Reportedly, five of the UK’s biggest airlines are dealing with a legal action that claims cabin crew and pilots are often exposed to toxic fumes throughout flights. Unite the Union—a British and Irish trade union—stated that a legal notice has been delivered in 51 cases, the mass of which is in opposition to British Airways. Thomas Cook, EasyJet, Virgin Atlantic, and Jet2 are also put through the legal action for “aerotoxic syndrome.” The airlines stated that earlier studies discovered no proof of long-term illness occurring from cabin air quality.

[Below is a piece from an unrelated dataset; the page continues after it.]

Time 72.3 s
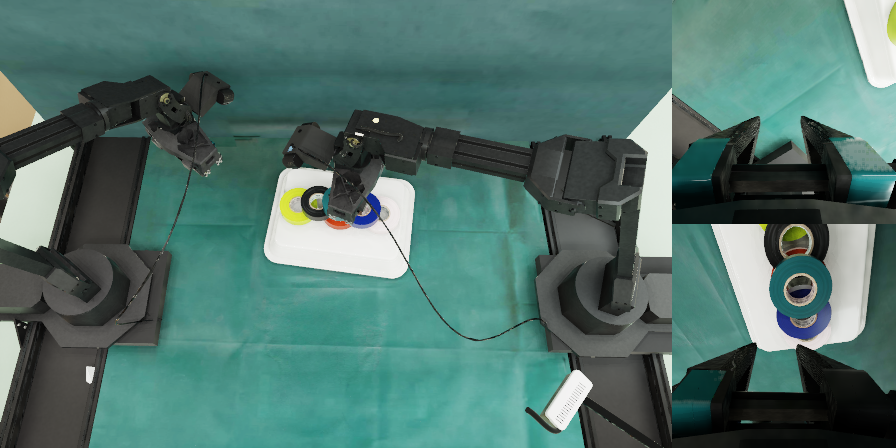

The Unite union—which speaks for airline staff—claimed that crew and pilots are exposed to recurrent “fume incidents” when air drawn into the jet becomes polluted by the toxic compound.
The union reports the fumes—which instigated from the oil utilized to smear the jet engines—comprise OP (organophosphates) and TCP (tricresyl phosphates), and that long-term encounter can cause chronic life-threatening and ill-health conditions. Howard Beckett—Unite’s Assistant General Secretary—said, “Self-governing expertise evidence concludes that air onboard jet planes could have a toxic mixture of chemical compounds that can possibly injure the nervous system and might cause chronic irreversible health issues in inclined individuals.” British Airways responded, “The airline industry cannot persist to conceal from the problem of contaminated cabin air while putting the safety and health of aircrew at risk.”
Recently, Virgin Atlantic was in news for starting code sharing with Air France-KLM. Reportedly, both the airlines started their first codeshare agreement. The association came a few weeks following European regulators sanctioned Air France-KLM’s 31% attainment of Virgin Atlantic. Under the codeshare agreement, Virgin Atlantic would affix its policy to Air France flights functioning from six UK airports to France’s Charles de Gaulle airport plus Air France’s flights from Paris to North American destinations.